On Thursday, as he signed a bill authorizing the Mexican/U.S. border fence (but not the funds to build it), President Bush sounded like a progressive, noting that “Ours is a nation of immigrants” — just before jumping the political fence, adding “We’re also a nation of law.”

Off camera, I’m sure President Bush would admit that a giant fence along the Mexican/U.S. border is not the ideal way to solve immigration problems. But it’s election time, and politicians prefer to see how high they can fan the flames to protect America along its newest “front line.”

You can’t have legislative gestures, however, without real motions to demonstrate teeth.  That’s where the Border Patrol comes in.  These photographs recently ran in the Los Angeles Times with an article on the department’s training academy in New Mexico.

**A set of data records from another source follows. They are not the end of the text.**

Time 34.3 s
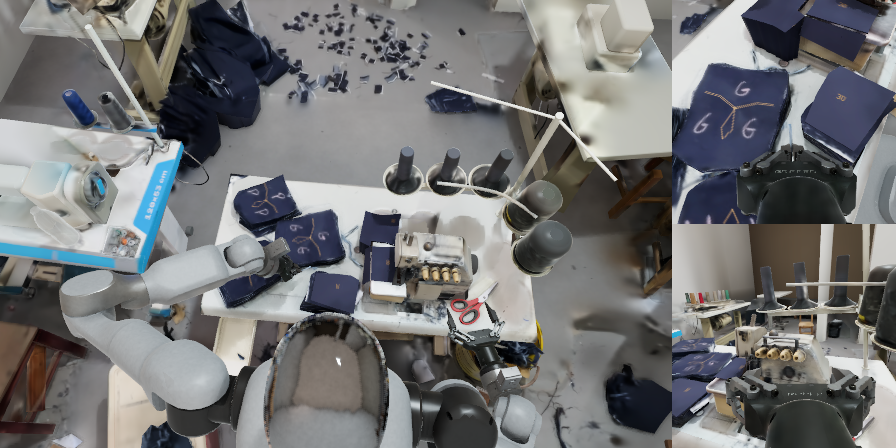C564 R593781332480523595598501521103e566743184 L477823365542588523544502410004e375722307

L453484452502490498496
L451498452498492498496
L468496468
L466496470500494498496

Enrollment this year has climbed to 3600. Seen from a distance, they offer a small Potemkin village. Up close, it looks like an attempt to convince every concerned American that yes, the doors did indeed close after his or her family crossed the border, no matter how long ago they made the trip.

An instructor demonstrates boxcar navigation as recruits watch below. In the background, the railroad tracks come to an abrupt halt in the New Mexican desert. Is this a one-way street or a journey to nowhere? Bear in mind that much of the American railroad was produced by immigrants.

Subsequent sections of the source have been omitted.